Кофейные чашки давно опустели, и Буриан поднялся.

– Однако,– сказал он хозяину, спустившись вместе с ним с террасы в сад,– ваш мотоцикл я все же должен осмотреть.

Мужчины прошли к крытому гаражу. «Паннония» стояла там, чистенькая и ухоженная. На обоих колесах не видно было следов грязи, хотя в узорчатых бороздках шин можно было заметить остатки песка. «Эти двое наверняка копят денежки на автомобиль. Зачем им мотоцикл?» – подумал Буриан.

– Да, вот еще что,– старший лейтенапт обернулся к хозяину, когда тот притворял двери гаража.– Как звали ту кухарку, не помните?

– Какую кухарку? – Красивая жена Таподи задала этот вопрос весьма игривым тоном, видимо желая понравиться лейтенанту милиции.– Я не знаю никакой

кухарки.

– Конечно, душенька, конечно,– подхватил Таподи.– Мы говорили здесь о той неизвестной даме, из-за которой Шайго, ты же знаешь, устроил весь этот дурацкий цирк.

– Цирк? С проволокой через дорогу? Так, значит, из-за нее ты потерпел тогда аварию!

– Не из-за нее, а из-за Шайго. Он устраивал подобные фокусы многим достойным людям, не только мне. Впрочем, мы поженились, дорогая, уже после этого!

Такое объяснение успокоило ревнивую супругу.

– Так как же? Вы вспомнили?

– Погодите, сейчас. Кажется, ее звали Анна. Да-да, Анна.
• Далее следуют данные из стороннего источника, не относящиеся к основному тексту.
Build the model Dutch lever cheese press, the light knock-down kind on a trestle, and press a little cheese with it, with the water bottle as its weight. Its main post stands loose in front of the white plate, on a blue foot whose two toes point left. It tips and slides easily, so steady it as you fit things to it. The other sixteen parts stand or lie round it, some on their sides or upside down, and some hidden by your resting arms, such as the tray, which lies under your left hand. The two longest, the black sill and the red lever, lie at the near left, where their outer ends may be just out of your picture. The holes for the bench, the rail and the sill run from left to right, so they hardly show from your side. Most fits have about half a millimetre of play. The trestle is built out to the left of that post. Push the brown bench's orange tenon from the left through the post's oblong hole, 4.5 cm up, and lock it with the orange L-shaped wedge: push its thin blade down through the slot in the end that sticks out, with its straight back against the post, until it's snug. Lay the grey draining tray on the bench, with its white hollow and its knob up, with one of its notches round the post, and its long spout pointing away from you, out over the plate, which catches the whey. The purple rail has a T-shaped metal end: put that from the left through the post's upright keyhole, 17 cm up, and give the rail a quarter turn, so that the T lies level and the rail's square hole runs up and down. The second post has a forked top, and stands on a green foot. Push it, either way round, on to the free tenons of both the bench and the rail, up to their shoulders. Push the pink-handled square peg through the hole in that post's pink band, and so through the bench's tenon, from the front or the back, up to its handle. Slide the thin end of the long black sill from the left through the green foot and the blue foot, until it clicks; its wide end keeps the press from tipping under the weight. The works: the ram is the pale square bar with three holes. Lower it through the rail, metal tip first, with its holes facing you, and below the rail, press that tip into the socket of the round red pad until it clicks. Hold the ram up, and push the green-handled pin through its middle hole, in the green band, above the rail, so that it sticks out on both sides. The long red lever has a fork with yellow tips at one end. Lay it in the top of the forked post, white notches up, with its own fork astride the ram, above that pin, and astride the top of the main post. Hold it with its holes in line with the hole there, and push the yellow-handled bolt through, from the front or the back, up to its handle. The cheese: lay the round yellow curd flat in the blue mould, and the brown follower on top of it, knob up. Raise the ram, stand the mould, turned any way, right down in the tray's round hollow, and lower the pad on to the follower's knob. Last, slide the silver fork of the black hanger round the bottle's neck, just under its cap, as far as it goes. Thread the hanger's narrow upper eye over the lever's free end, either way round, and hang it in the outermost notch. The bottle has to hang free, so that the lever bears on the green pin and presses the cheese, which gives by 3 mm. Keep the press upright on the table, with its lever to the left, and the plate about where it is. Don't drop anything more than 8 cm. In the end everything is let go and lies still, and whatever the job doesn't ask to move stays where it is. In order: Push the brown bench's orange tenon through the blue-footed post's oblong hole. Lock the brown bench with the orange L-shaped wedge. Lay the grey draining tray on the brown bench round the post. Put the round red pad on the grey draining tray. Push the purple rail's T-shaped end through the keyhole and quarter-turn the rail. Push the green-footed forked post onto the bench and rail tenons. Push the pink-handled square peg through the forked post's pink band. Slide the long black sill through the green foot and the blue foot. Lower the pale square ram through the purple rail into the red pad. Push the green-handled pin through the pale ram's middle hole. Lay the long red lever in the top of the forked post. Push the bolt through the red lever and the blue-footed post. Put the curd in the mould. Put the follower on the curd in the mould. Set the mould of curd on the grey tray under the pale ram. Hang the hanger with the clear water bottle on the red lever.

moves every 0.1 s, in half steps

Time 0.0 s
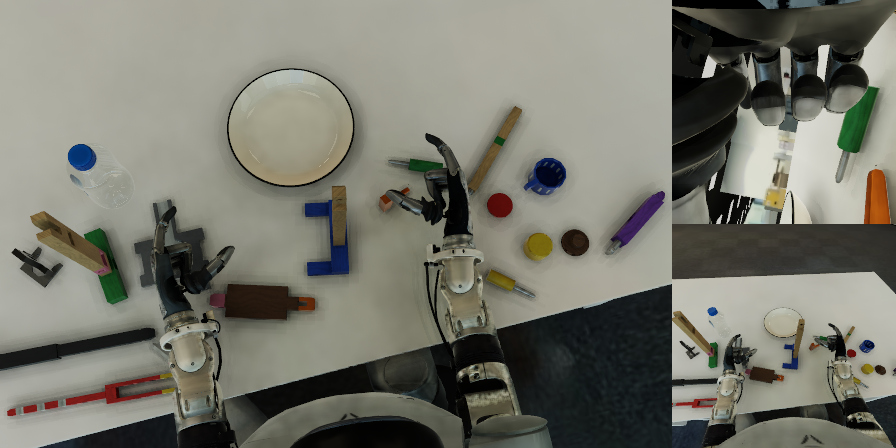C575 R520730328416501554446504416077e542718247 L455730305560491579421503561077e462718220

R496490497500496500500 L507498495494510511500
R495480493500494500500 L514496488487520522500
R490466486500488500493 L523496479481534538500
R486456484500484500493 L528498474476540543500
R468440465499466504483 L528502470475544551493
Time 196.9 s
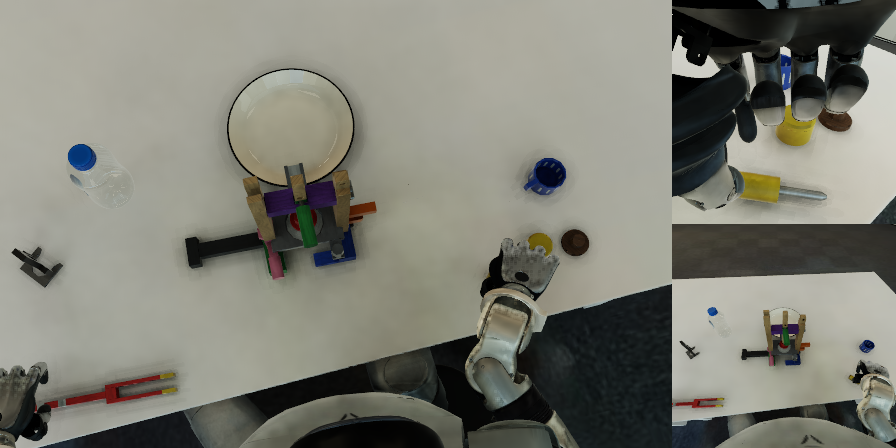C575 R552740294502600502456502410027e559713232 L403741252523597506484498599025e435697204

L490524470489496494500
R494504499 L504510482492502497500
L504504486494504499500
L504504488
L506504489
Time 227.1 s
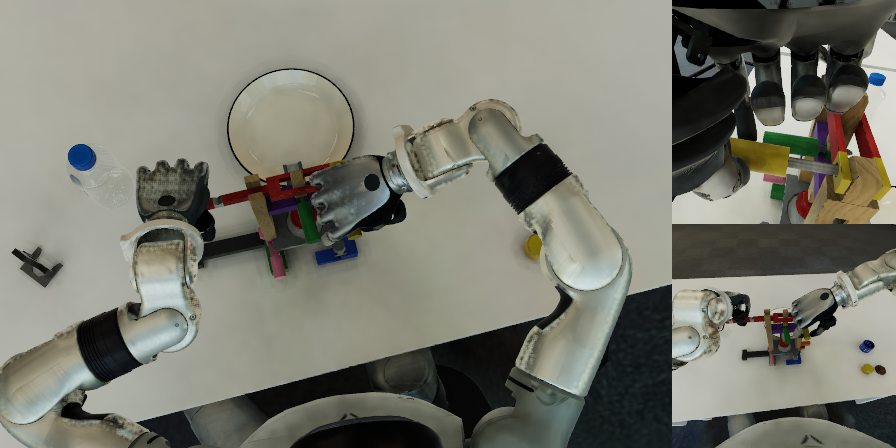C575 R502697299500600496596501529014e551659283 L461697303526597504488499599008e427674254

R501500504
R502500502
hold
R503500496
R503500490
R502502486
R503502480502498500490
Буриан нередко говорил себе, что у него есть чутье на людей. Вернувшись из Иртани, он вышел из машины на ярмарочной площади для того, чтобы немного пройтись и поразмыслить на досуге среди праздничной толпы. Он не спеша, пошел в сторону двух каруселей, наперебой призывавших публику, одна – криками трубы, другая – звуками магнитофона.

Фридешке как раз только сошел с карусели, оснащенной пестрыми лошадками. Щеки его горели, растрепанные волосы свисали на глаза. Буриан легонько дал ему подзатыльник.

– Так-так. А где секретное письмо?

Мальчик в смятении схватился за карман. Ведь он совсем забыл о нем. Но заветный конверт был на месте.

Буриан отослал машину за майором Кёвешем и вместе с Фридешке отправился искать Гезу Гудулича, председателя местного производственного кооператива.